OTOH, if you put 15 gallons in the 20 mpg car, and 15 gallons in the 40 mpg car (same gallons, instead of same distance), and drive both until their tank is empty, then the average mileage will be 30 mpg.
Since the vast majority of driving you do is based on distance, not how much fuel you have, the rest of the world uses "liters per 100 km" to avoid this inversion issue (puts distance in the denominator).

Thank you, I needed that little confidence boost!

"I was going 70 miles an hour and got stopped by a cop who said, "Do you know the speed limit is 55 miles per hour?" "Yes, officer, I know but I wasn't going to be out that long..."
-- Stephen Wright

Hah! That Einstein problem... I was getting annoyed with myself because I was getting an infinite speed/zero time for the descent and thought I was calculating it wrong. And then I thought, nah, it's a trick question 🙂

Technically with time dilation it is possible and you wouldn't need to hit the speed of light because there is also very very very slight time dilation on the ascent as well. So it would be like (4 -(10^-32)) mins for the accent and 1O^-32 mins for the descent.

So the first question, the answer is independent of a and c, which is not immediately obvious in the solution of the quadratic. I guess there is some interplay between a, b and c that would make the a and c terms cancel

The Feynman question has a problem in it. a, b, c are not independent of each other. That's why you get such different answers.
Construct only a segment of length = a. From there if you draw a line straight up to the intersection with the circle, and from there strictly left, you can see that b and c are uniquely determined because of just fixing the a value.

"Never try!
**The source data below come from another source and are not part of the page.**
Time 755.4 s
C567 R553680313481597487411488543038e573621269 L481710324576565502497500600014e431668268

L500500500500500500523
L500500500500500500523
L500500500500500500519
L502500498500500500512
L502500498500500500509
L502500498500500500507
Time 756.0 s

Trying is the 1st step to failure!" -- Grandmaster Ben Finegold

I actually came a variation of the Einstein problem decades ago (as a kid), so I already knew the answer to it. But it’s also a good teaching tool-the “average” isn’t always the arithmetic mean. Especially when dealing with complex units (a complex unit is one that combines 2 or more basic units).
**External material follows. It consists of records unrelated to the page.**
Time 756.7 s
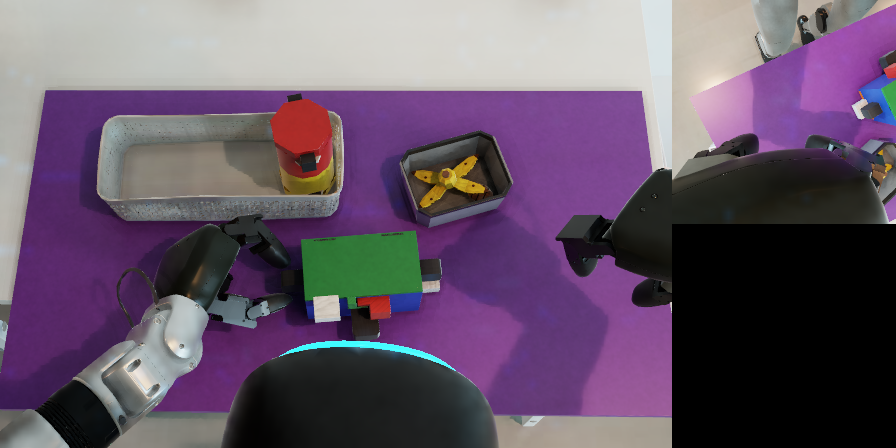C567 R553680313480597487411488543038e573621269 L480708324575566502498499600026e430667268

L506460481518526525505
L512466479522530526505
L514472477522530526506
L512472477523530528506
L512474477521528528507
I must be better at math than I thought. I had the b = r almost immediately. I've played craps in Vegas after reading a book on how to do it and already know that 11 is twice as likely as 12. I thought that the last one was a trick right away, too. It just didn't register exactly how it was tricky until the math was done. Another great video Talwalker!

They use this paradoxical question in 'Speed awareness courses' in the UK. I was allowed to leave when I answered "Easy just reduce your mass to a negative value and travel at 4C as you will arrive before you set off" it hurt the guy's head so much he knew he couldn't handle 4 hours with me 😂😂😂😂

No3 is a great example of something that happens all the time in industry and the media. I call it the average of averages and so many decisions are based on this flawed logic! This is a great way of pointing out that flaw.
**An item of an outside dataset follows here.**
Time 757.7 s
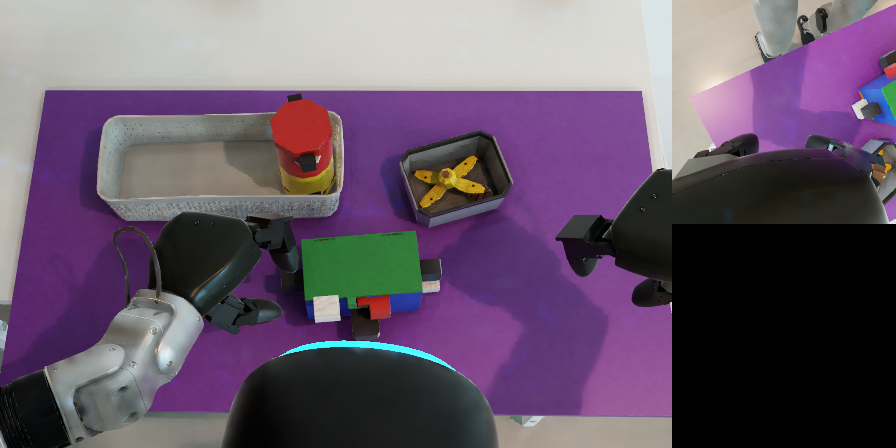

Worked it out. Watched the video for confirmation. It’s good being intelligent 😊

I'm pleased that I realised the car question was impossible before I saw the answer.

I love your videos. They are beautifully designed and presented in an absolutely clear way. I'd just point out two mistakes:
1. The symbol for hour is just (upright or roman) h
2. Since time depends on the observer's perspective, going at light speed does solve the problem, assuming the one person interested in completing the trip on such average speed is the driver. From his perspective, going at light speed does take him to the 2-mile mark instantly, whereas an observer (e.g., someone who had an appointment with him) would be pissed due to him arrving a fraction if a second late.

I feel smart when i instantly got the dice problem.

I came up with 3 answers that ran through my mind in order after seeing the question and clicking on the video, so before i watch or read the comments i want to share/guess.
1. 60mph = 1 mile per min, 2miles = 2 min so to avg 30 mph you have 4 min to do it, @ 15mph it would take 8 min to go 2 mile sp if you use up 4 min on the 1st mile there is no time left.
2. 15 mph for half the trip + 45 for 2nd half to avg the 30.
3. half the speed the avg of 30 for 1st half you will have to double it to 60 for 2nd half.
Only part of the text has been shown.